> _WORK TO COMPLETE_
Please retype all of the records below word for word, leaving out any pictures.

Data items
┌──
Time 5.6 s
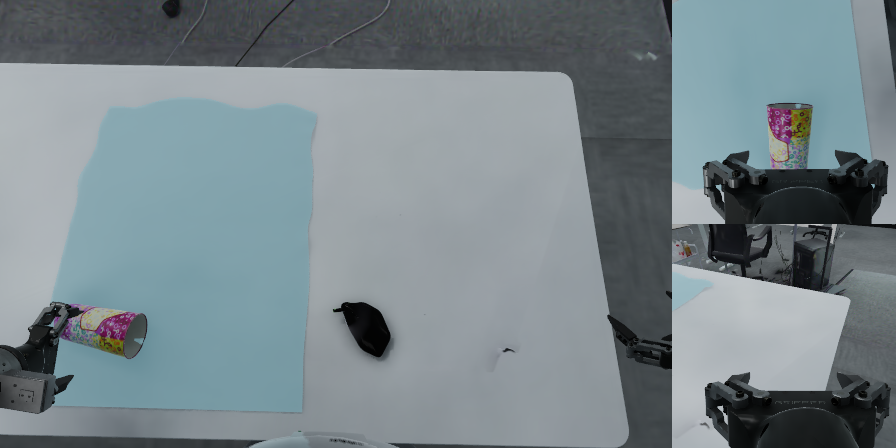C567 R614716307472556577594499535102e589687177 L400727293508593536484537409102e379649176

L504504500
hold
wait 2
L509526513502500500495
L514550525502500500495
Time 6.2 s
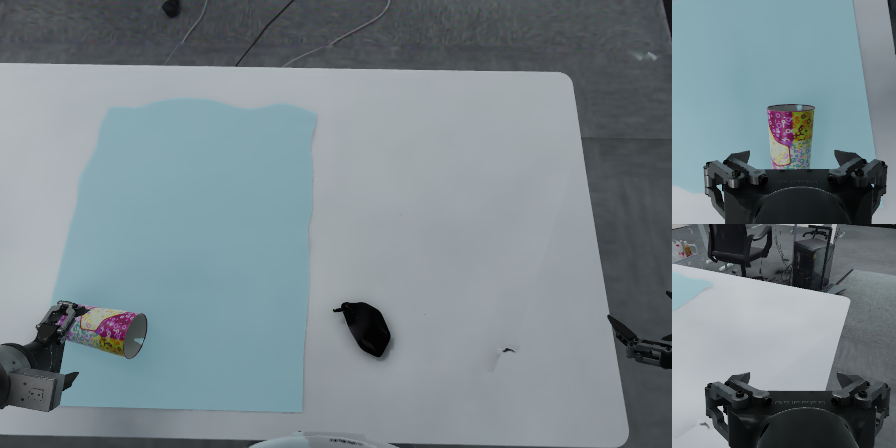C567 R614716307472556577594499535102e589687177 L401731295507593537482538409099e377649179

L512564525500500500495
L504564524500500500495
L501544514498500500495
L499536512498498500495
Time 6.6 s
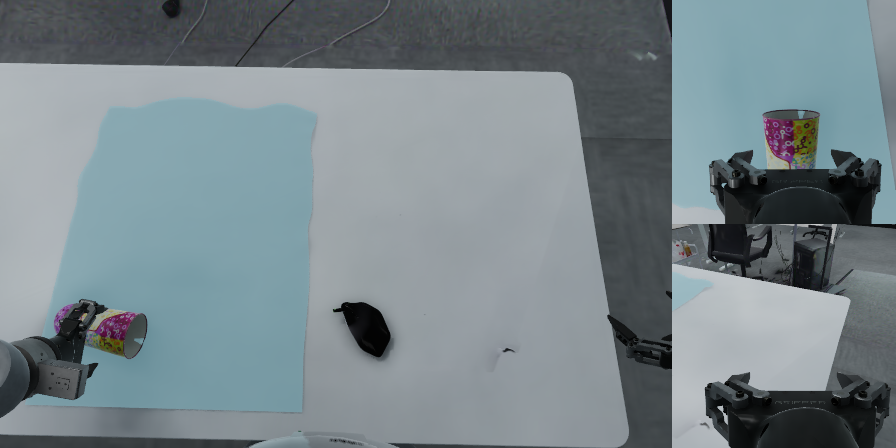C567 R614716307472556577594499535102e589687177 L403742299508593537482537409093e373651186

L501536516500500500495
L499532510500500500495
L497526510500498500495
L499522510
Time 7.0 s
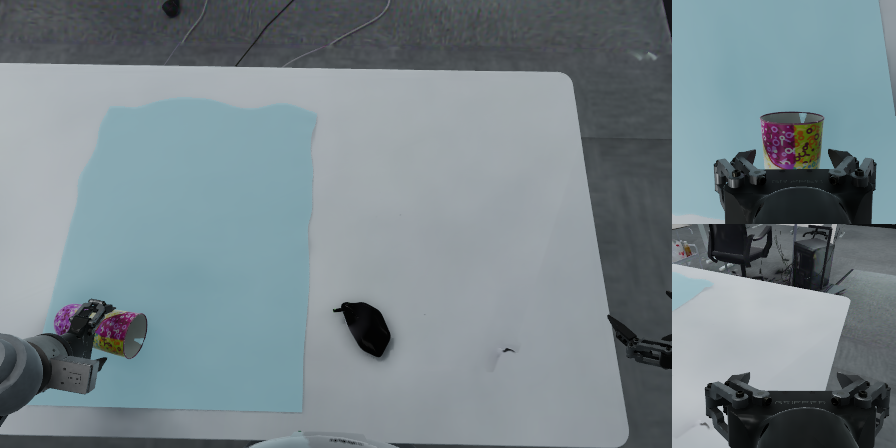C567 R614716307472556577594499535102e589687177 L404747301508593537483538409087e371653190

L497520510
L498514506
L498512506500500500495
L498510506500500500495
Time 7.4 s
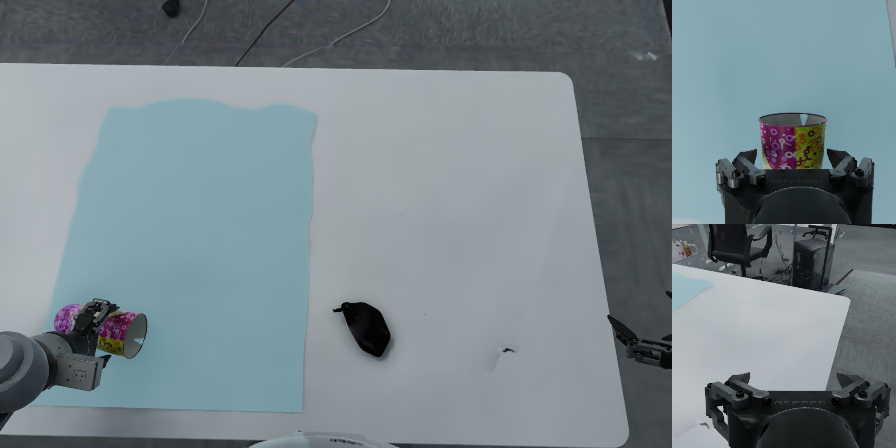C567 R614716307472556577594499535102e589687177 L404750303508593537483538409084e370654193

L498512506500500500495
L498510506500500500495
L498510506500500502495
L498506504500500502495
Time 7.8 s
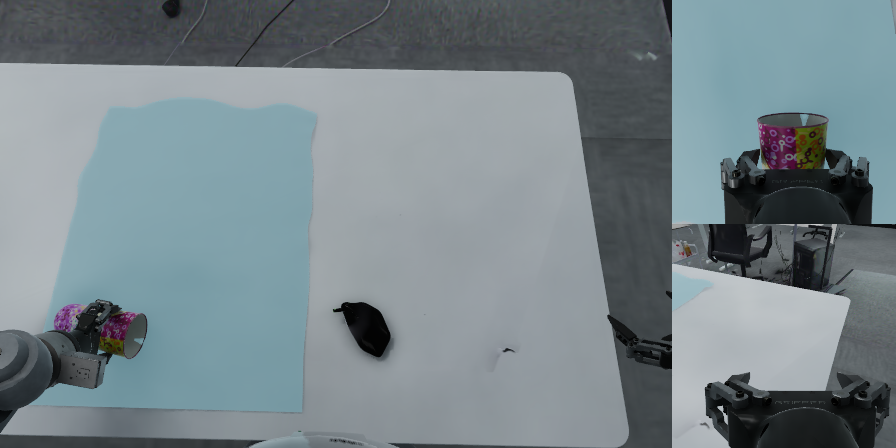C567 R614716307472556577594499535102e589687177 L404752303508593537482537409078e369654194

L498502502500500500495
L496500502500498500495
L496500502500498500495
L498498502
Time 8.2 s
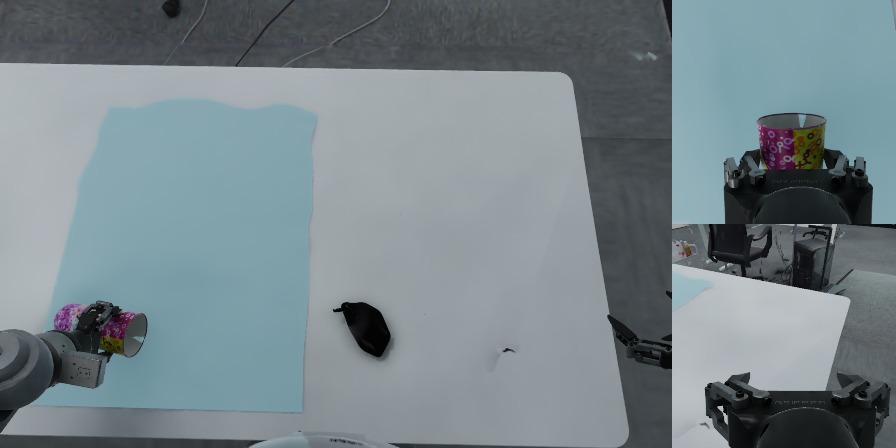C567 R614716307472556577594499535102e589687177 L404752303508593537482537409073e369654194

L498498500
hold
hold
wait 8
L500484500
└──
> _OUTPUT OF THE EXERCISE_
Time 5.6 s
C567 R614716307472556577594499535102e589687177 L400727293508593536484537409102e379649176

L504504500
hold
wait 2
L509526513502500500495
L514550525502500500495
Time 6.2 s
C567 R614716307472556577594499535102e589687177 L401731295507593537482538409099e377649179

L512564525500500500495
L504564524500500500495
L501544514498500500495
L499536512498498500495
Time 6.6 s
C567 R614716307472556577594499535102e589687177 L403742299508593537482537409093e373651186

L501536516500500500495
L499532510500500500495
L497526510500498500495
L499522510
Time 7.0 s
C567 R614716307472556577594499535102e589687177 L404747301508593537483538409087e371653190

L497520510
L498514506
L498512506500500500495
L498510506500500500495
Time 7.4 s
C567 R614716307472556577594499535102e589687177 L404750303508593537483538409084e370654193

L498512506500500500495
L498510506500500500495
L498510506500500502495
L498506504500500502495
Time 7.8 s
C567 R614716307472556577594499535102e589687177 L404752303508593537482537409078e369654194

L498502502500500500495
L496500502500498500495
L496500502500498500495
L498498502
Time 8.2 s
C567 R614716307472556577594499535102e589687177 L404752303508593537482537409073e369654194

L498498500
hold
hold
wait 8
L500484500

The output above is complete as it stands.